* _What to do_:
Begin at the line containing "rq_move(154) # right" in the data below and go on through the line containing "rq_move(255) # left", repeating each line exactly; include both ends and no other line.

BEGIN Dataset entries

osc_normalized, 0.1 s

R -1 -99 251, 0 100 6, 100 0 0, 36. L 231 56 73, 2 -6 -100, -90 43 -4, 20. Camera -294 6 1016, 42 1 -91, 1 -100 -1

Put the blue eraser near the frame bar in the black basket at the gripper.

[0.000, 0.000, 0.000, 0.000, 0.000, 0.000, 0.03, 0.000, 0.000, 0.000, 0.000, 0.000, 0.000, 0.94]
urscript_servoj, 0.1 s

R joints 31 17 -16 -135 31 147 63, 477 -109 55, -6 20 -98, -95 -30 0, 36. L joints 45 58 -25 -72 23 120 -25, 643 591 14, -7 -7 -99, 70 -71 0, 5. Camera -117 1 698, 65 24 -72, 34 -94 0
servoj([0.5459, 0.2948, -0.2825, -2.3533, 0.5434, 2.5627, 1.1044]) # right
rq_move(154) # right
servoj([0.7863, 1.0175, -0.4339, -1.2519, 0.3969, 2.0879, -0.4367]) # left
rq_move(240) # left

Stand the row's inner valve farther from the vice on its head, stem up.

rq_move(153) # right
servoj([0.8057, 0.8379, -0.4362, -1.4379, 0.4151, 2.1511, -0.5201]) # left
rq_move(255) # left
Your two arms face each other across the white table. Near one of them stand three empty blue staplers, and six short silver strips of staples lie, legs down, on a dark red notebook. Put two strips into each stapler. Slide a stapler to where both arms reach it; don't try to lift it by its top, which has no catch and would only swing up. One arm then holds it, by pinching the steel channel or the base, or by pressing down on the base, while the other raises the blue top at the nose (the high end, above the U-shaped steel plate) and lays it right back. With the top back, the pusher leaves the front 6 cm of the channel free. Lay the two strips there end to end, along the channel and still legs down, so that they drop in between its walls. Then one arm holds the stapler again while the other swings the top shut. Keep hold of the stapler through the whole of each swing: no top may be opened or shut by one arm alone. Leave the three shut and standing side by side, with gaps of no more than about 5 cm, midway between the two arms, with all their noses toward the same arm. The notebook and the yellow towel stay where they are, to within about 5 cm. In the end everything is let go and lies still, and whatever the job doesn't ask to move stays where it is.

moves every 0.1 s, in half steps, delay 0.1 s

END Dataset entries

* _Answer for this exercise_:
rq_move(154) # right
servoj([0.7863, 1.0175, -0.4339, -1.2519, 0.3969, 2.0879, -0.4367]) # left
rq_move(240) # left

Stand the row's inner valve farther from the vice on its head, stem up.

rq_move(153) # right
servoj([0.8057, 0.8379, -0.4362, -1.4379, 0.4151, 2.1511, -0.5201]) # left
rq_move(255) # left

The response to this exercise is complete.